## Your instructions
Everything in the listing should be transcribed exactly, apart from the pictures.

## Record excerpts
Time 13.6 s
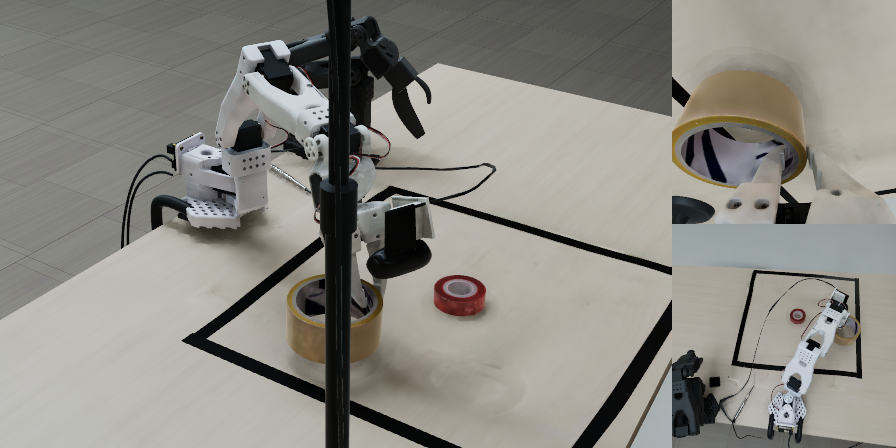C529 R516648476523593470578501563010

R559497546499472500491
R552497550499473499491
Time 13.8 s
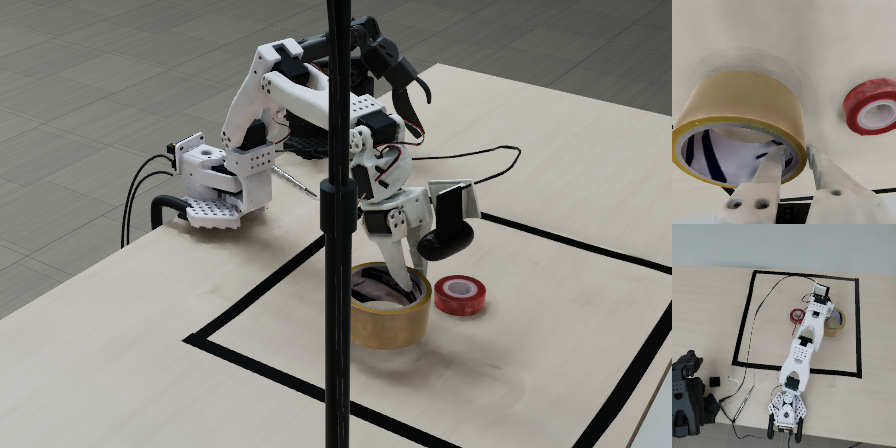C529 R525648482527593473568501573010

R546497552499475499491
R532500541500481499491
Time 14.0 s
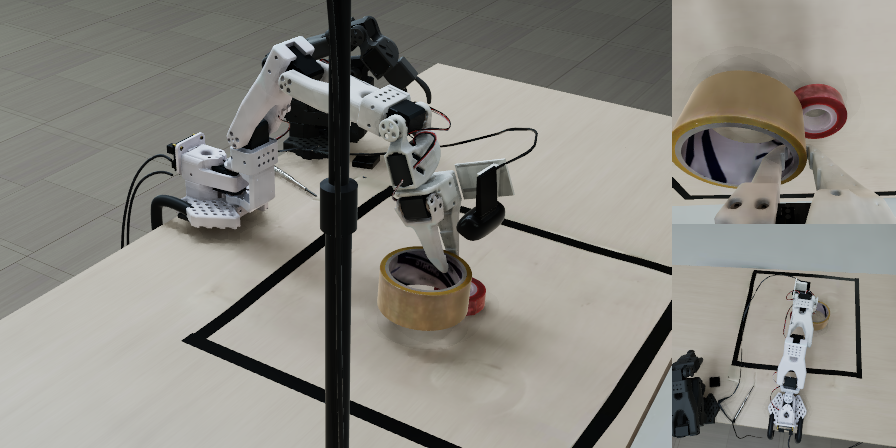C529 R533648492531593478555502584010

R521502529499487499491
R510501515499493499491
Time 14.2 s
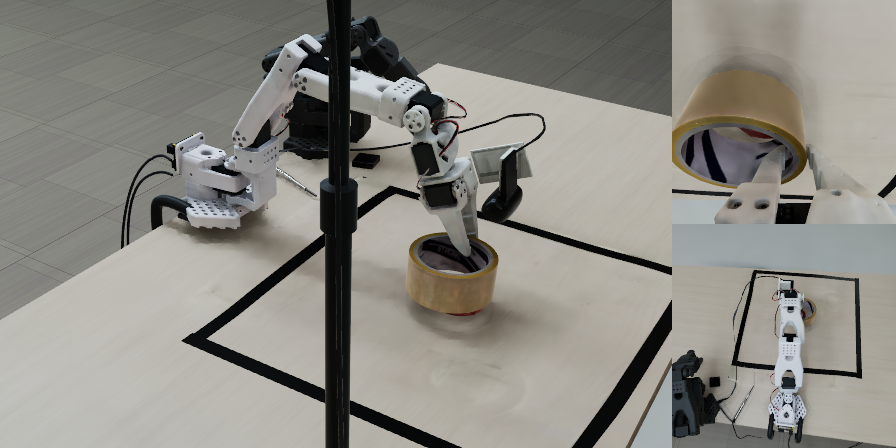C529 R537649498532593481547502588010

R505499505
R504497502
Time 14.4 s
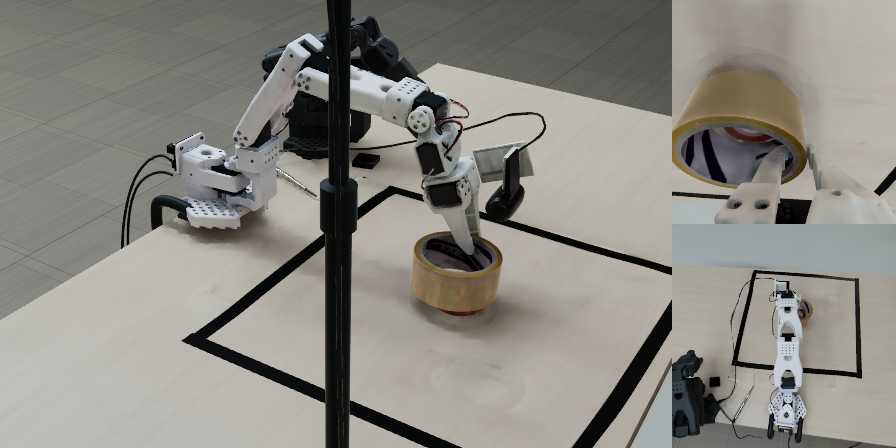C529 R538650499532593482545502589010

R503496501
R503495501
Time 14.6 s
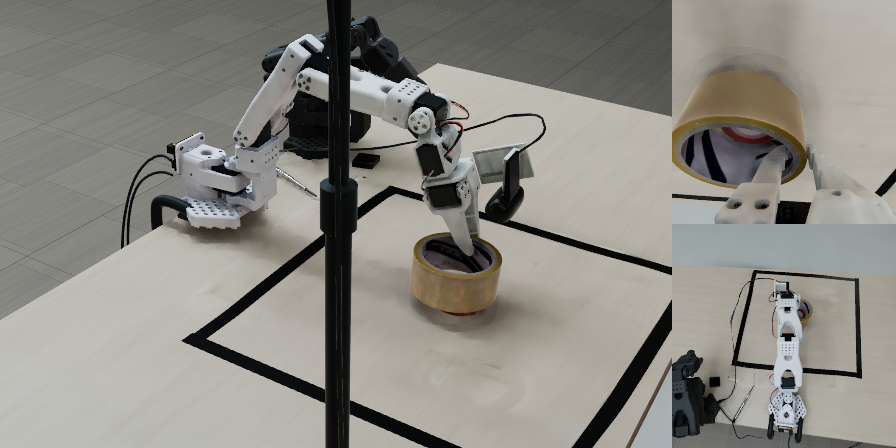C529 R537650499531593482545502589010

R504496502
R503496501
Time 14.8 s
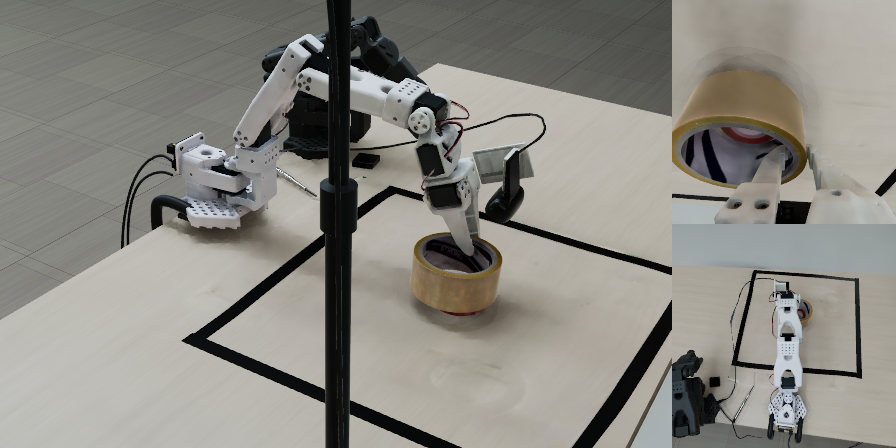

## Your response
Time 13.6 s
C529 R516648476523593470578501563010

R559497546499472500491
R552497550499473499491
Time 13.8 s
C529 R525648482527593473568501573010

R546497552499475499491
R532500541500481499491
Time 14.0 s
C529 R533648492531593478555502584010

R521502529499487499491
R510501515499493499491
Time 14.2 s
C529 R537649498532593481547502588010

R505499505
R504497502
Time 14.4 s
C529 R538650499532593482545502589010

R503496501
R503495501
Time 14.6 s
C529 R537650499531593482545502589010

R504496502
R503496501
Time 14.8 s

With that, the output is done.